Every car has a paper tag on it to tell the works what special parts go on that car. Of course for the //M5 this includes special stichted steering wheel, //M logos, sports seats, etc. All this arrives just in time to match with the //M body shell.

One of the few robots in this assembly line is the one that puts in the windshield and the rear glass. One robot arm places the glue, another puts the glass in place. There's no TV cameras with pattern recognization to correct for errors, rather everything is done by precise alignment.

The last robot does what the engineers called the "marriage". The body arrives from top conveyer belts, while from the lower floor arrives the drive train. It consists of the engine, front suspension, drive shaft, and rear suspension. The two major pieces are mate together, and works just do the bolting.

After the "marriage" there's a few more things added. One is the fluids. These are done under vacuum to insure that there are no air bubbles. With fluids added, and customer specified wheel/tire combinations installed, the new car is complete, This occurs at a rate of one new 5er every 1.4 minutes.
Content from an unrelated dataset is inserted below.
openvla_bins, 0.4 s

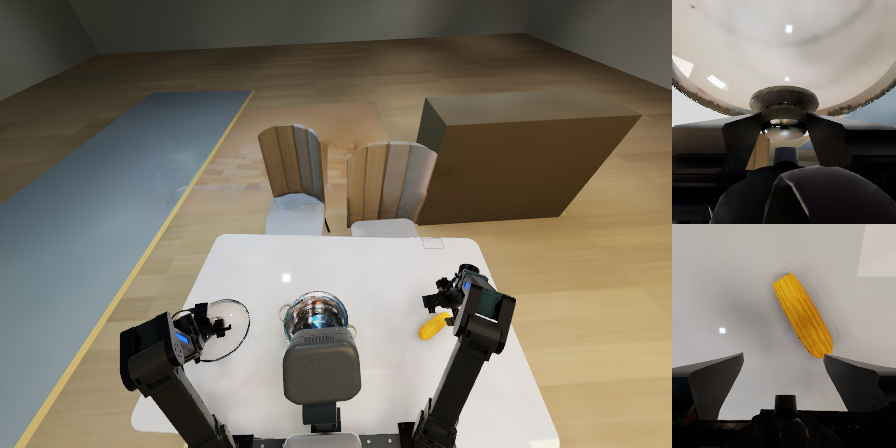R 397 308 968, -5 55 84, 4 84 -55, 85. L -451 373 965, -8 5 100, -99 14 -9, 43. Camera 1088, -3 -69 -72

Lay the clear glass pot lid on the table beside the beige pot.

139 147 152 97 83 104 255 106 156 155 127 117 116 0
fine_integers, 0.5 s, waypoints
This may come as a shock to M5 owners who think their cars are hand built at an //M factory. Well they are not. They are built on the same assembly line as the rest of the 5er series. There is one difference, however. After they are built, the M5s are pulled over to a special Quality Control area and more are carefully inspected then their normal 5er brethen.
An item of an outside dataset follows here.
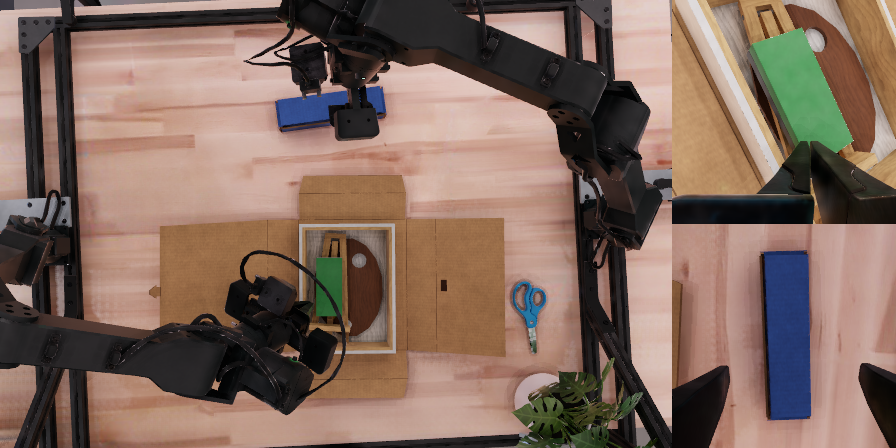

While in this area, one of the BMW engineers asked me if I knew how to remove imperfections. Before I had a chance to respond, he offered a demo. They called one of the workers to demonstrate imperfection removal. A problem was that there were no cars in the area that needed such work. So he picked a random M5 and banged his fist against the hood causing a dent. He then proceeded to show how he could remove it to restore a perfect finish. I hope some doctor in Atlanta is not reading this and plans to use it in a law suite case against BMW.

The last part of the tour took us to the seat manufactoring area on the top floor. The BMW engineers pointed out that with all the variations in color and fabric material, there were over 100,000 combinations. Each one was built just in time to match the car in the assembly line below. BTW, seats for the 5er and 7er are built in Dingolfing, while those for the 3er are made in America.

Time running out, we went back to the senior engineer's office to exchange gifts. We got books (in German) on BMW history, and I gave several copies of the BMW CCA Roundel and local newsletters.

So that was my quickie tour. The BMW folk asked us to come early for lunch, but my working schedule didn't permit it. I really appreciate it that they arranged the tour to fit my limited free time. A test drive of the //M5 and factory tour squeezed into a limited time was a feat of engineering itself.